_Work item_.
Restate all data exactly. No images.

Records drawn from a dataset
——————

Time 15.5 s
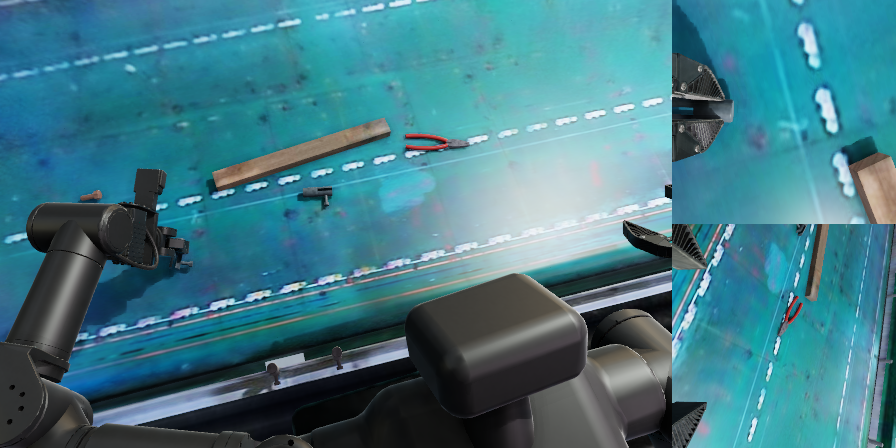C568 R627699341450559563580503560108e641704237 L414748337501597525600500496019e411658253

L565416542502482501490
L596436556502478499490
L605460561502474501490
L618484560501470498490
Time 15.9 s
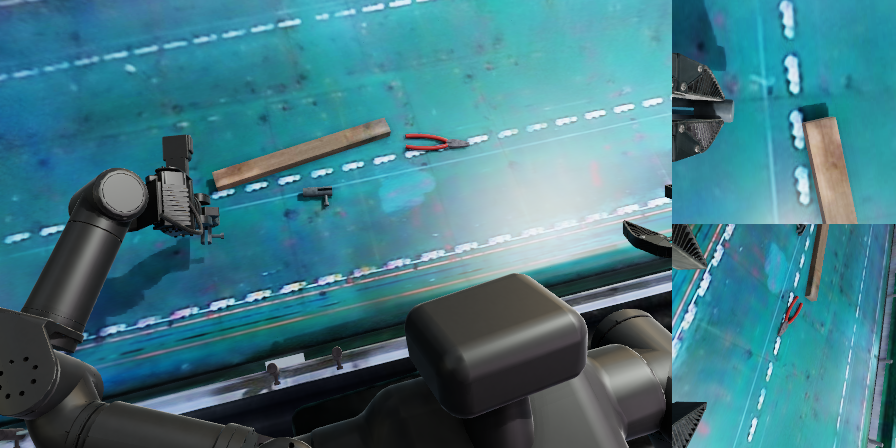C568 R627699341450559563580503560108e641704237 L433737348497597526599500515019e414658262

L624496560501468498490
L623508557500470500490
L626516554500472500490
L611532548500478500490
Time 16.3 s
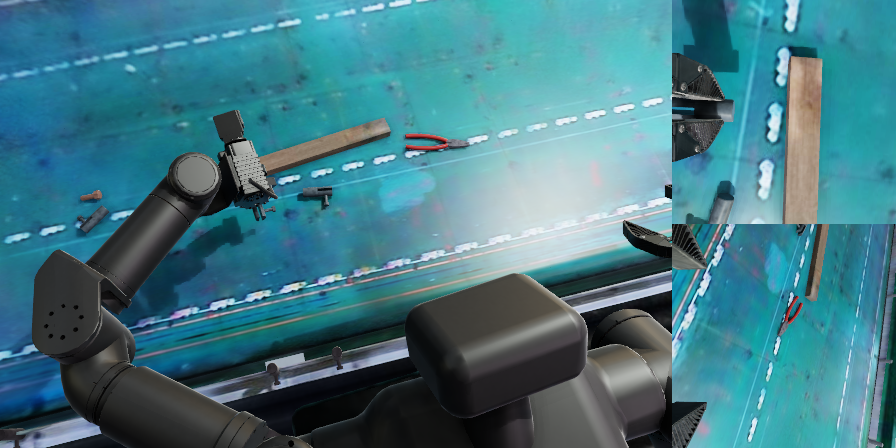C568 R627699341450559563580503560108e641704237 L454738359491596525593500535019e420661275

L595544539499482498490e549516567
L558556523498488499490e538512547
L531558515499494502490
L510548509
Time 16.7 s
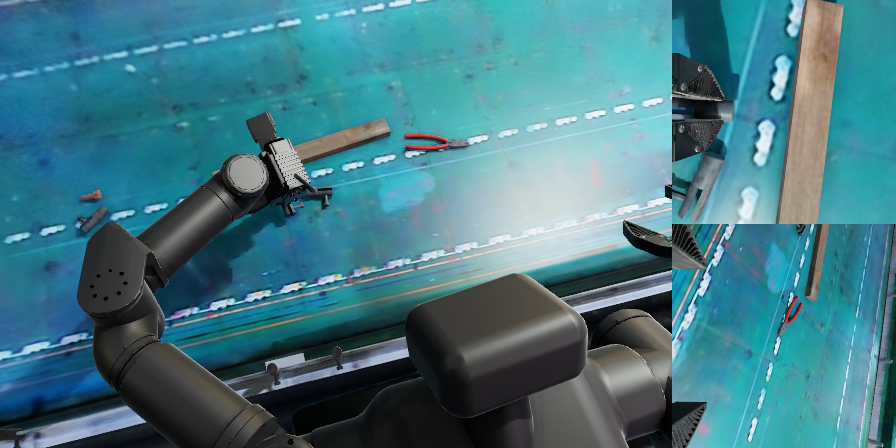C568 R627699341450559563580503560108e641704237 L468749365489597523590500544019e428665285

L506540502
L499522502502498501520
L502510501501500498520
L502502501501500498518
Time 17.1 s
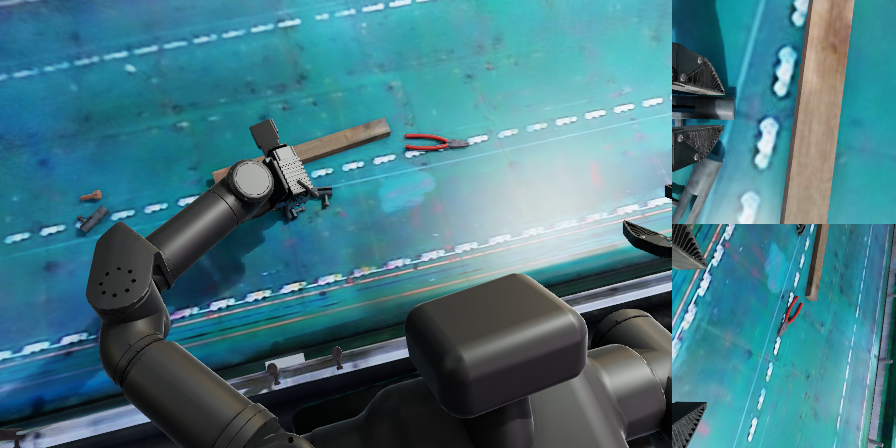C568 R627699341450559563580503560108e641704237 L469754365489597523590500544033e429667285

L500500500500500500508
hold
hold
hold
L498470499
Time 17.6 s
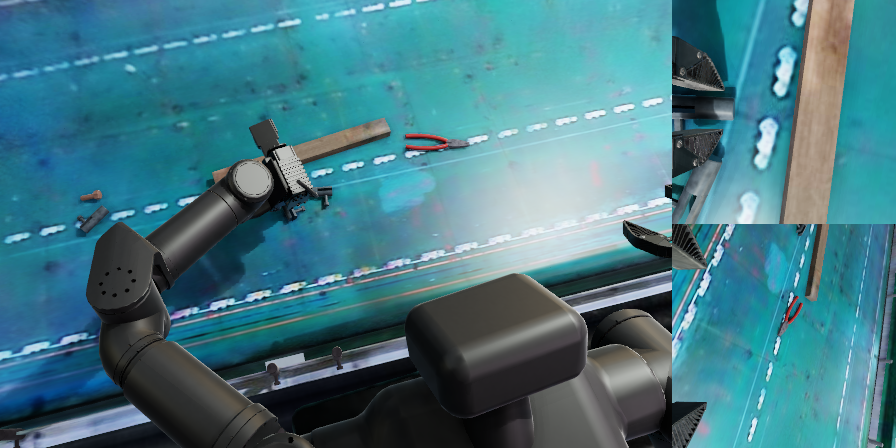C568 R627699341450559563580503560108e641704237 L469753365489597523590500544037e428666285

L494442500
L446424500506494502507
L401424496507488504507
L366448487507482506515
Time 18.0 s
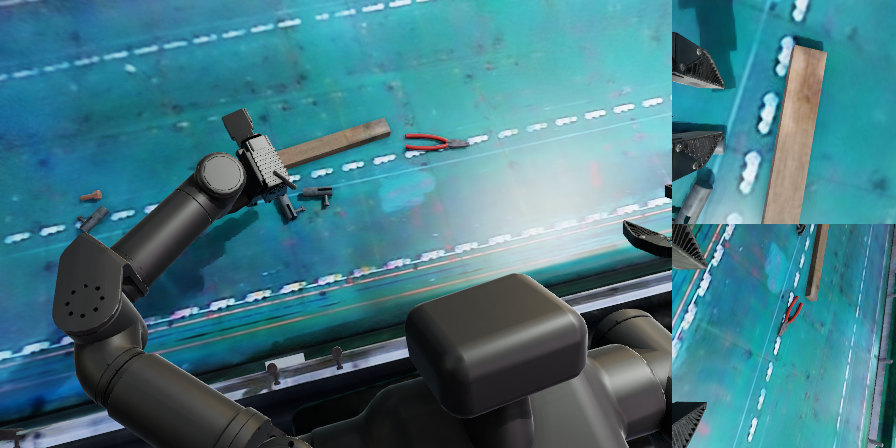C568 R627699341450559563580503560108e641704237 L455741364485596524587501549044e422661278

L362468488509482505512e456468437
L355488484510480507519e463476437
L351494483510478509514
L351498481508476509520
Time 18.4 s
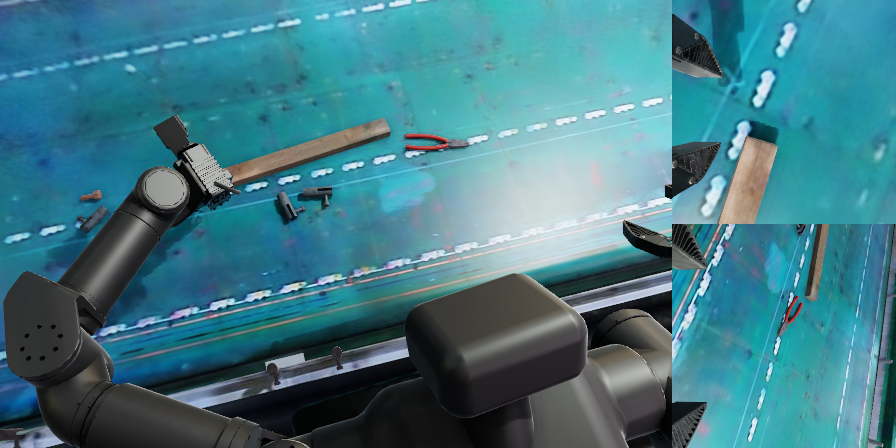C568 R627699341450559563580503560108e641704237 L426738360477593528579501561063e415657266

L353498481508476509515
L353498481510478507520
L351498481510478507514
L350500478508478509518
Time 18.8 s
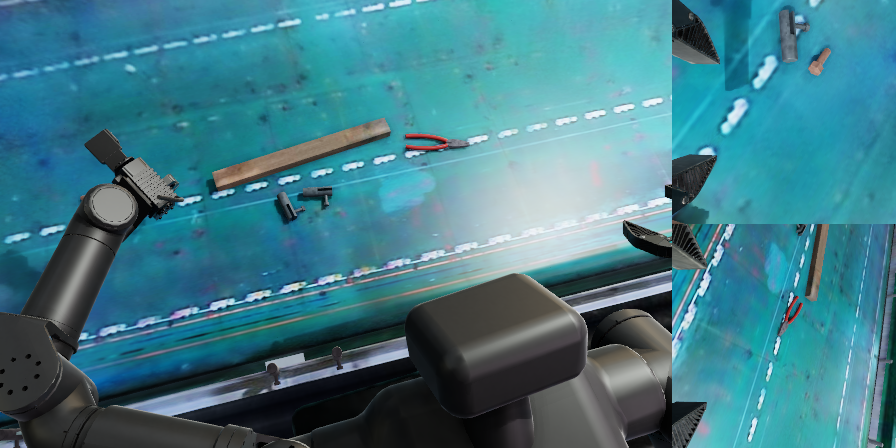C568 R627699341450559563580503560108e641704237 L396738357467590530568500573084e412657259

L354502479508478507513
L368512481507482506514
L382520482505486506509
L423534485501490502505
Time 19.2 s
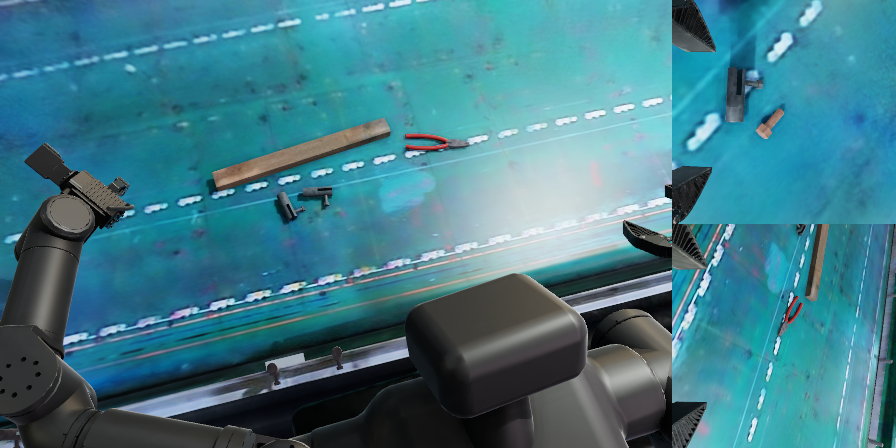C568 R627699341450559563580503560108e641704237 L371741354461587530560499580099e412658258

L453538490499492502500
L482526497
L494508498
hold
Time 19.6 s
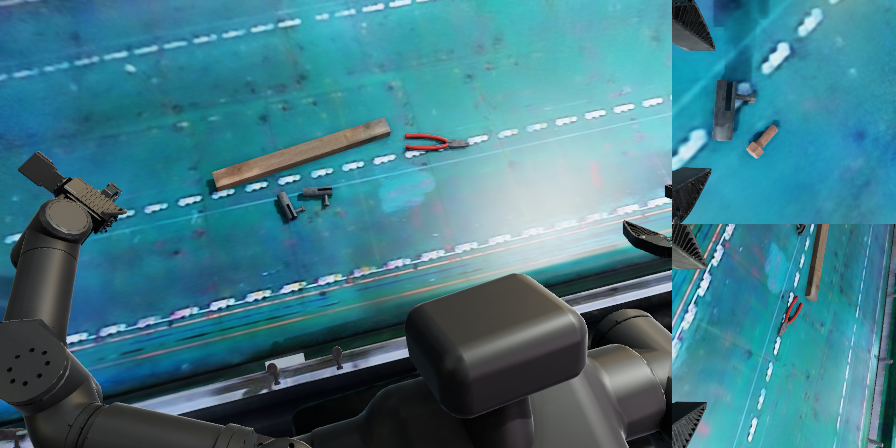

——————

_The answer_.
Time 15.5 s
C568 R627699341450559563580503560108e641704237 L414748337501597525600500496019e411658253

L565416542502482501490
L596436556502478499490
L605460561502474501490
L618484560501470498490
Time 15.9 s
C568 R627699341450559563580503560108e641704237 L433737348497597526599500515019e414658262

L624496560501468498490
L623508557500470500490
L626516554500472500490
L611532548500478500490
Time 16.3 s
C568 R627699341450559563580503560108e641704237 L454738359491596525593500535019e420661275

L595544539499482498490e549516567
L558556523498488499490e538512547
L531558515499494502490
L510548509
Time 16.7 s
C568 R627699341450559563580503560108e641704237 L468749365489597523590500544019e428665285

L506540502
L499522502502498501520
L502510501501500498520
L502502501501500498518
Time 17.1 s
C568 R627699341450559563580503560108e641704237 L469754365489597523590500544033e429667285

L500500500500500500508
hold
hold
hold
L498470499
Time 17.6 s
C568 R627699341450559563580503560108e641704237 L469753365489597523590500544037e428666285

L494442500
L446424500506494502507
L401424496507488504507
L366448487507482506515
Time 18.0 s
C568 R627699341450559563580503560108e641704237 L455741364485596524587501549044e422661278

L362468488509482505512e456468437
L355488484510480507519e463476437
L351494483510478509514
L351498481508476509520
Time 18.4 s
C568 R627699341450559563580503560108e641704237 L426738360477593528579501561063e415657266

L353498481508476509515
L353498481510478507520
L351498481510478507514
L350500478508478509518
Time 18.8 s
C568 R627699341450559563580503560108e641704237 L396738357467590530568500573084e412657259

L354502479508478507513
L368512481507482506514
L382520482505486506509
L423534485501490502505
Time 19.2 s
C568 R627699341450559563580503560108e641704237 L371741354461587530560499580099e412658258

L453538490499492502500
L482526497
L494508498
hold
Time 19.6 s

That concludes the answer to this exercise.